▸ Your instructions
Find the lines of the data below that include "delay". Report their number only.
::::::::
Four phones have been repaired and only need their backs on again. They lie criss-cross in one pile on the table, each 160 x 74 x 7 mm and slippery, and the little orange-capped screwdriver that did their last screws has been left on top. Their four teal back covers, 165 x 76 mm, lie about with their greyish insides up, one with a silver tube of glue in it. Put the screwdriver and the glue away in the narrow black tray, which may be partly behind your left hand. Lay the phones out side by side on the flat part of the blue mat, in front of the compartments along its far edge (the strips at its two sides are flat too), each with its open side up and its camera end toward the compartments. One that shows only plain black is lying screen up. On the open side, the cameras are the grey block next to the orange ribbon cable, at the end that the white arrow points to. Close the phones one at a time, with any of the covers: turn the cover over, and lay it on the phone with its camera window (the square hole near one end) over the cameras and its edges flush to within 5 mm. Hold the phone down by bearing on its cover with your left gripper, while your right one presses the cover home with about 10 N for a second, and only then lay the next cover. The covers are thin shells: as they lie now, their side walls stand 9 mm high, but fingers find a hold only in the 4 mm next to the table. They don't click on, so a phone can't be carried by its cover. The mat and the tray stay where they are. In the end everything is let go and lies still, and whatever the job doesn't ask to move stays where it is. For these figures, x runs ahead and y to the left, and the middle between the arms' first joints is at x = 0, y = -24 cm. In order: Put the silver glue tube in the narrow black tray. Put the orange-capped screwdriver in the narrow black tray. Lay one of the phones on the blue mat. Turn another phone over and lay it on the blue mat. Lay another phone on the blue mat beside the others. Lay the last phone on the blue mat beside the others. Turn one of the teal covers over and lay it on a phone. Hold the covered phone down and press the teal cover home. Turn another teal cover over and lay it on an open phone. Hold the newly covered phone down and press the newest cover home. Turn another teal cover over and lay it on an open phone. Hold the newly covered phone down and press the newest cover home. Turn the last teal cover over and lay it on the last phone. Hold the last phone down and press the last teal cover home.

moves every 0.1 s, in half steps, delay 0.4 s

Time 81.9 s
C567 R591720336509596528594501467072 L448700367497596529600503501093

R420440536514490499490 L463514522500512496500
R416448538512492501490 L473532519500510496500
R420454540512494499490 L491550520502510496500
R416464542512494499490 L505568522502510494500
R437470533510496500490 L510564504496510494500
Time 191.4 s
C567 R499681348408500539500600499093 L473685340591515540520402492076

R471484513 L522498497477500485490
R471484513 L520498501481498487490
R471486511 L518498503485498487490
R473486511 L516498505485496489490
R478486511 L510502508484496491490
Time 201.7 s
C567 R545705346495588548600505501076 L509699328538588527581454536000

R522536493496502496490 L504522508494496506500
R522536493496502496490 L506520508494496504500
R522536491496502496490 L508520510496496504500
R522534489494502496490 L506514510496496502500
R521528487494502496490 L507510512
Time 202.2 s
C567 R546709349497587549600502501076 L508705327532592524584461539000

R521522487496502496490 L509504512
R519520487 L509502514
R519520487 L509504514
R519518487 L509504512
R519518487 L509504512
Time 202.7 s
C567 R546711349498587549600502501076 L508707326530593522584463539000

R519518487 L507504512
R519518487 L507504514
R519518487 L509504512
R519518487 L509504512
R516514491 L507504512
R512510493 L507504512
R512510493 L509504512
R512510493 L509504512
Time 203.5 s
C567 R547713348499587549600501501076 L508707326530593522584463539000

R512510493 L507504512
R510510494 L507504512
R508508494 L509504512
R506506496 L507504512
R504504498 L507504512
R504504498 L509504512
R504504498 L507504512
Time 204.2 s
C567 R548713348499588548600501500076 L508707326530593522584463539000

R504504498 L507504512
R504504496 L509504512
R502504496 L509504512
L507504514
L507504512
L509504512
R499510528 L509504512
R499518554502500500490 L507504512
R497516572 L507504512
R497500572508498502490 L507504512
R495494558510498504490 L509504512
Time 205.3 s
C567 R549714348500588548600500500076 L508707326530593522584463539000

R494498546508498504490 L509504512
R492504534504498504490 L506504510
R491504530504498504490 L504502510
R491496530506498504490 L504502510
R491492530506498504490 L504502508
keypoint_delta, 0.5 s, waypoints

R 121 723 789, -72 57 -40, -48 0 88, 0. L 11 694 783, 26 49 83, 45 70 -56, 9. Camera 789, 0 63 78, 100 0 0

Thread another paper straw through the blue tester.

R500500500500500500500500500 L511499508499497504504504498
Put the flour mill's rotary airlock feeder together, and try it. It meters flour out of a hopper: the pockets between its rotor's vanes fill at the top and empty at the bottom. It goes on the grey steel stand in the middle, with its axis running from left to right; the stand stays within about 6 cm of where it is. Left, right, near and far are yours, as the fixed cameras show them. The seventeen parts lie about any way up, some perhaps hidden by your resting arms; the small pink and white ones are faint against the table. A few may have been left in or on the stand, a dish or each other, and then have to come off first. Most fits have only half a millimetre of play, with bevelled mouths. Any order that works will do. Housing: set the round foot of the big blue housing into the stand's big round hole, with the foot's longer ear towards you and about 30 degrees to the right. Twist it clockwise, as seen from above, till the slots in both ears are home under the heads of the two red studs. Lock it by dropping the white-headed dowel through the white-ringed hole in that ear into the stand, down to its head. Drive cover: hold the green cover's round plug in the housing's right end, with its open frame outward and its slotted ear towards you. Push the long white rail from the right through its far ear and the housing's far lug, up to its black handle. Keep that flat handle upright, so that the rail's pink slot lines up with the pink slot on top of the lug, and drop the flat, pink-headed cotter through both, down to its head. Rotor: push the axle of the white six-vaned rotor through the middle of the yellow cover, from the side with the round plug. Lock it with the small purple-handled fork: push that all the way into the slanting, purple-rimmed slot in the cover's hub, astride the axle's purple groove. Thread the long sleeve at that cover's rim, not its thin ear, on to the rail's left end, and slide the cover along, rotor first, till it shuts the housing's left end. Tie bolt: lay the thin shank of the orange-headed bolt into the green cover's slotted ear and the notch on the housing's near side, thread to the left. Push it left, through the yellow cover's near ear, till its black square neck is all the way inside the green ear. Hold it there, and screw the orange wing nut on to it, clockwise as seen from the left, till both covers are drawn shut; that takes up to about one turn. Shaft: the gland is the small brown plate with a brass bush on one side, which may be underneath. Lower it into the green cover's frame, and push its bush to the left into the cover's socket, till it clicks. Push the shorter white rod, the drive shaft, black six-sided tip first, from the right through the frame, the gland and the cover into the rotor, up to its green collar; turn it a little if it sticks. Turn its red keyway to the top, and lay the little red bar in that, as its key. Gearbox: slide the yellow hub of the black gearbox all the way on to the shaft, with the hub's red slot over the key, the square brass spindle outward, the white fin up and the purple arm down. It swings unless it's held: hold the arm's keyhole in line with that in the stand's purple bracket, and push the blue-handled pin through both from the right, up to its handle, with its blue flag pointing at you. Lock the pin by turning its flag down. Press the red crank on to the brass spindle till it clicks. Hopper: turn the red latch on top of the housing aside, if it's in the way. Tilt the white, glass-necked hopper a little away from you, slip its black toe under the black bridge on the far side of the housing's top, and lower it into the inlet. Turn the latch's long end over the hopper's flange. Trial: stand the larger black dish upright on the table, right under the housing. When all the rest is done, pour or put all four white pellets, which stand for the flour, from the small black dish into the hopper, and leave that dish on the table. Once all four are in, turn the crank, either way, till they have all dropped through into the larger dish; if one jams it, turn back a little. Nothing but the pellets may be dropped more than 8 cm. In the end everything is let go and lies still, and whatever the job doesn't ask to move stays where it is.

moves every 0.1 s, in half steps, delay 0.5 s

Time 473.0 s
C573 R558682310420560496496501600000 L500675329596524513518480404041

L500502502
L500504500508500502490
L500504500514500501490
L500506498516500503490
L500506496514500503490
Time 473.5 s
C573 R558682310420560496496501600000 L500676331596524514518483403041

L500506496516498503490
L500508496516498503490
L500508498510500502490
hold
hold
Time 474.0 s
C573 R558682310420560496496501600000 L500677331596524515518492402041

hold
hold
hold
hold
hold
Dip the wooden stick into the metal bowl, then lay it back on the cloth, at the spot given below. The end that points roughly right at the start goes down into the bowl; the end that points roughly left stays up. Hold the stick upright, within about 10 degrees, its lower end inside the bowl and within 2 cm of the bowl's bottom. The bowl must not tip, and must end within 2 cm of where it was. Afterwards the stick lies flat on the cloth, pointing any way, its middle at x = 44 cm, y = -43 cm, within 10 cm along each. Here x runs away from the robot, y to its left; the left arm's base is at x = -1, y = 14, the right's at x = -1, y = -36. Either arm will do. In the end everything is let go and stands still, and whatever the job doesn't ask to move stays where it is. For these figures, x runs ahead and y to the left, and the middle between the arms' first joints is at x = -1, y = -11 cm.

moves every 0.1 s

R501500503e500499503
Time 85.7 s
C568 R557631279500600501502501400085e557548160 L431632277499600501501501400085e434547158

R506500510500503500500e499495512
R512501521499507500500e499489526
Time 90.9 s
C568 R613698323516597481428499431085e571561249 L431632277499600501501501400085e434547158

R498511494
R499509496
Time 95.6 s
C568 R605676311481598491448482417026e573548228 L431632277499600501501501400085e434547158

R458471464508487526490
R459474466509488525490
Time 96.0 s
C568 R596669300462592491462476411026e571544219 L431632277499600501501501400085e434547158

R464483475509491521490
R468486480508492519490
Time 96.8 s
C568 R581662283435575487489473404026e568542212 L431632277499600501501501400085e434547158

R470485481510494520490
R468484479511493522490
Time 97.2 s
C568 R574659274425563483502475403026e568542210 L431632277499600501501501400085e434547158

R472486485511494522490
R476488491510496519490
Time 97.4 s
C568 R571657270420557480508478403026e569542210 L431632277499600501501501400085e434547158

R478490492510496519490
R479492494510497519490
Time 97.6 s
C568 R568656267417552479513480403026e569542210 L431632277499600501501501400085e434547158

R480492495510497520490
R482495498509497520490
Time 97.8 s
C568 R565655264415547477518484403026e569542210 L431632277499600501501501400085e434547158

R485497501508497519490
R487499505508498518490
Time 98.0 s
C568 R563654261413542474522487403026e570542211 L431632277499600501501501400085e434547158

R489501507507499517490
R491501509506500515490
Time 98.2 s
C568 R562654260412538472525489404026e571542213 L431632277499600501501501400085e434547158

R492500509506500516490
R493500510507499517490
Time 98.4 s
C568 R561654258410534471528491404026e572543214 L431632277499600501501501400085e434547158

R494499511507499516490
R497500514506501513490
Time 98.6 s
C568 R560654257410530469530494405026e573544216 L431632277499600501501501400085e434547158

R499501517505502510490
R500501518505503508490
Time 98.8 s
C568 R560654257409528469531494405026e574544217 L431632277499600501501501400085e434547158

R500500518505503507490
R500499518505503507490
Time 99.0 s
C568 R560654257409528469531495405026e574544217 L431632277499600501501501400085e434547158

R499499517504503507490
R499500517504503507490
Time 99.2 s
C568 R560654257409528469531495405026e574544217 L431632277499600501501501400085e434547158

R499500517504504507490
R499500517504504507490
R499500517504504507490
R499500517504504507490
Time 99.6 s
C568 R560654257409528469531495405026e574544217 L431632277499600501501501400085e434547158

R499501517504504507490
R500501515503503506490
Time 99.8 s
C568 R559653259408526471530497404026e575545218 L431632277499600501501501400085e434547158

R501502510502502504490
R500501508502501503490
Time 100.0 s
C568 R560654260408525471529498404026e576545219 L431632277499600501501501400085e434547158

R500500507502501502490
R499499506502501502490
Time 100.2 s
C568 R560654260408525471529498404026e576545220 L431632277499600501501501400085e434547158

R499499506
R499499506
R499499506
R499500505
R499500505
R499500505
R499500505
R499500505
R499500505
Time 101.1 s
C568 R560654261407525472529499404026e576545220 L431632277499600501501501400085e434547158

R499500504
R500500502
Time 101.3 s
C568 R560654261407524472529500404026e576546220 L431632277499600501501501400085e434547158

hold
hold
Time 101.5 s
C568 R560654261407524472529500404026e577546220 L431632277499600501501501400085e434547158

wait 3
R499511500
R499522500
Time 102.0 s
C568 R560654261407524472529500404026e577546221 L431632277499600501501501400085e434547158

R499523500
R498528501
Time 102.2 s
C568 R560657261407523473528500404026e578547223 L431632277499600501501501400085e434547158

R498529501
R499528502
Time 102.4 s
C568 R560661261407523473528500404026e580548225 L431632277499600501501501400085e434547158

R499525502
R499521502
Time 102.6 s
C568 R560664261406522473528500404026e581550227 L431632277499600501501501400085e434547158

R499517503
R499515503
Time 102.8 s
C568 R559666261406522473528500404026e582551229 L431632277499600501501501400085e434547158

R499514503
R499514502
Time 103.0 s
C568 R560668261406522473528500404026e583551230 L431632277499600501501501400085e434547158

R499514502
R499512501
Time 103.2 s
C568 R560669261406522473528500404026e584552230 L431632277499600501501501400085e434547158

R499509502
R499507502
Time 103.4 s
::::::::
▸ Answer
2